The park was a jungle of delights. He found fruit trees and nut trees and trees that grew fist-sized warty things whose taste he would have to try, later. Pineapples and coconut palms fought for room. String beans grew on vines that were strangling some of the trees. On a hunch Corbell pulled up some smaller plants and found fat roots: potatoes or carrots or yams, maybe. He was seeing them by reddened light; for a million years they had been adapting to that reddened light and the twelve-year Antarctic day; of course they were unrecognizable. But they might be edible, if he could cook them, if he could start a fire. Or find one.
The ground floor of World Police Headquarters was clean and empty. Corbell found no dead bodies, no guns left lying about, no uniforms. Even the desks were gone. He was disappointed. He had hoped at least to clothe himself.
He tried an elevator. It worked.
Over several hours of exploring he found that the twenty-story building was bare to the walls, from the empty hangars under the rooftop landing pad, to the wonderfully filigreed cells in the fifth through seventh floors, to the offices on the second. Nothing remained that wasn’t part of the structure itself.
But the elevators worked. He kept looking.
Where desks had been he found slots for trash. He tracked them to their outlet: metal trash cans, empty. He carried a can out to the car. It was the closest thing he’d found to a cooking pot. Now if he could find water…and fire.
He’d already been through the big room on the tenth floor. There was an acre of flat surface in here: tabletop along all four sides, a big square table in the middle with bins under it, doors with shelves behind them. Now, searching more carefully, he opened long panels and found knobs under them. He turned all the knobs as far as they could go, hoping to turn on a burner. This could be a kitchen.
He went down to the car. He came back with a generous armful of dried grass, and the club.
Most of the kitchen mechanisms
must have stopped working. A snug and solid door proclaimed a cupboard to be a refrigerator. Some of the flat surfaces had to be griddles; but they weren’t hot. A small glass door with a shelved recess behind it was hot. An oven. Corbell stuffed the grass into it, and waited…and waited…while the grass smoldered…smoldered more…and, suddenly, burned. He opened the door and set the club in the burning grass. When the grass burned out the knob on the end was barely smoldering. By then Corbell had found an exhaust fan. He let that blow on the coals until he had a small flame.

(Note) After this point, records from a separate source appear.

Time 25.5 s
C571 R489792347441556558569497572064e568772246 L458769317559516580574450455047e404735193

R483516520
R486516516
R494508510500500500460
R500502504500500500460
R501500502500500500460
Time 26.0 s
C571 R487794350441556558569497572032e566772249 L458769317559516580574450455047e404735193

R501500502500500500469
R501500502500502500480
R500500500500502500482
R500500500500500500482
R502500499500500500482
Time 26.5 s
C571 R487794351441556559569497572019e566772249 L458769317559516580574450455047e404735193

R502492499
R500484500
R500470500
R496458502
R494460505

The rain started as he reached the car.
The car refused to move unless the doors were closed…with the club inside with Corbell, smoldering. The small flame had gone out. The rain fell tremendously, as if it wouldn’t stop until the world was all water. Smoke inside and rain outside: Corbell couldn’t see at all.

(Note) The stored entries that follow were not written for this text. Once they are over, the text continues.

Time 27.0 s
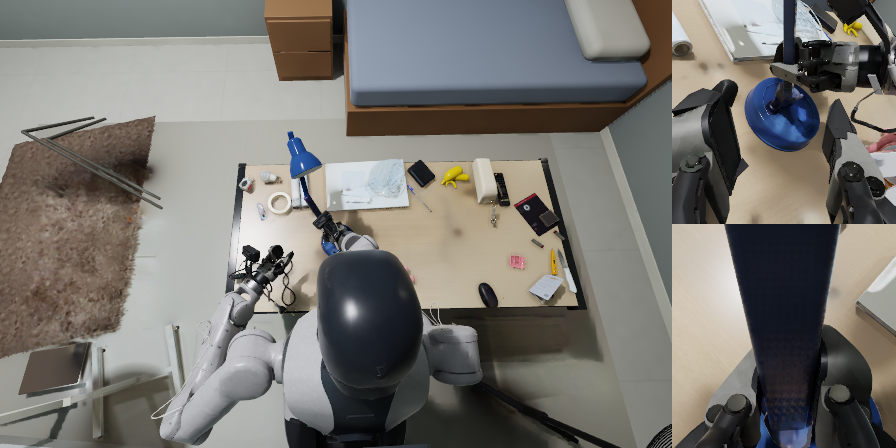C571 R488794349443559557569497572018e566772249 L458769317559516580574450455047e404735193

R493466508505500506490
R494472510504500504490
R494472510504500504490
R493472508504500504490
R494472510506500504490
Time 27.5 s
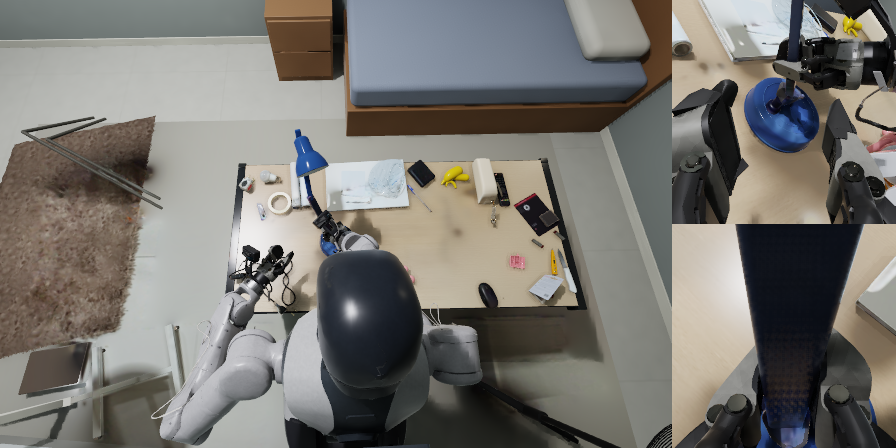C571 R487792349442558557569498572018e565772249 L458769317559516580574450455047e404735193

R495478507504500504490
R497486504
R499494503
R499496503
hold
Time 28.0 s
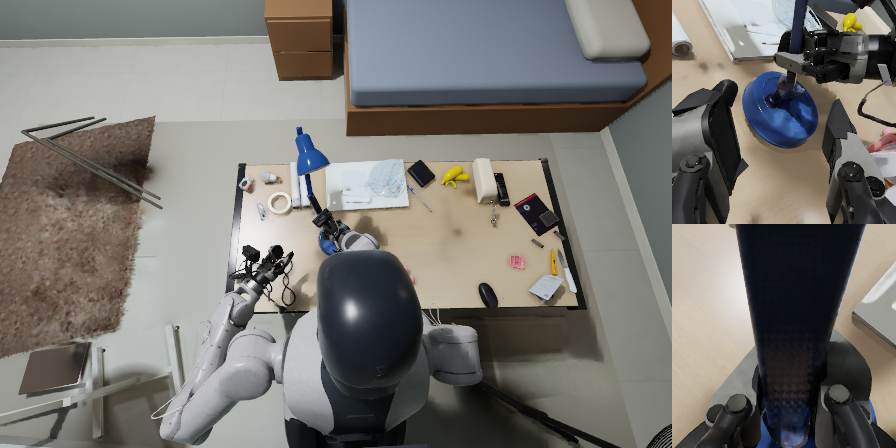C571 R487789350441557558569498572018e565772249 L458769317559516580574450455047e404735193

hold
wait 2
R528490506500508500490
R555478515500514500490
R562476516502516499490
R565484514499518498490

Fortunately the ride was short. The car settled over the exact same patch of tangled vines. Corbell pushed the trash can out into the rain, but he stayed in the car with the doors open, blowing on the coals.

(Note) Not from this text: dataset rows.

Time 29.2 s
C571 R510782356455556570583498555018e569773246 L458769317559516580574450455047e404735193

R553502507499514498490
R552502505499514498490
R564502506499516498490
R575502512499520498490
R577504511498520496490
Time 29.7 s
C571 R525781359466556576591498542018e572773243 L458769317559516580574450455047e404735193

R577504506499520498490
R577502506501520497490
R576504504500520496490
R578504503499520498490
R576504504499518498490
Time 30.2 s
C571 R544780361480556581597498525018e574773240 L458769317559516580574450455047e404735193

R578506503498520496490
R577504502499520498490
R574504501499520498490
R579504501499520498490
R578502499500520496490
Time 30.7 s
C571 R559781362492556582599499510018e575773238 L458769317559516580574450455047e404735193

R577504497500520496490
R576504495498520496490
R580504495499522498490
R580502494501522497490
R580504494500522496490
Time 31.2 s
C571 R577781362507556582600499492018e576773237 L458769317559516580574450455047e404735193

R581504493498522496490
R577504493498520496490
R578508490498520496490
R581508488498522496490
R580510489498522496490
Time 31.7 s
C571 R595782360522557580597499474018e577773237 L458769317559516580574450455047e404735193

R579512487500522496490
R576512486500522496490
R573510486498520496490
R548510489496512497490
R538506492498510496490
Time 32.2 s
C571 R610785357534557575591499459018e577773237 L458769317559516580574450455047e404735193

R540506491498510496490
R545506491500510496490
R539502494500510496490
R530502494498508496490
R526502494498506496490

The afternoon rain went on and on. When the club stopped smoldering Corbell didn’t care. All the wood in the park would be soaked by now. He waded out into the wet and got his dinner of assorted fruits before the light was quite gone.
Again he slept in the car. A cramped, damp, wakeful night followed a miserable day. In this jungle of delights, this wilderness in which everything that grew seemed intended to serve man, Corbell had failed to make fire even with the help of a kitchen oven. Robinson Crusoe would have sneered.
But the cat-tail bite was healing. No fever: He had escaped rabies and tetanus.
Tomorrow. Try again tomorrow.
the second day
…was bigger, better, faster. He took the car to World Police Headquarters. He carried two armfuls of damp scavenged wood into an elevator and up to the kitchen. He put them in the oven. He’d forgotten to turn it off yesterday; it saved him time now. He turned on the exhaust and left.
A little searching found him a second trash can. He took it up. The logs were smoldering, burning in places, but still wet. He left them to it. The kitchen was full of smoke, despite the exhaust fan.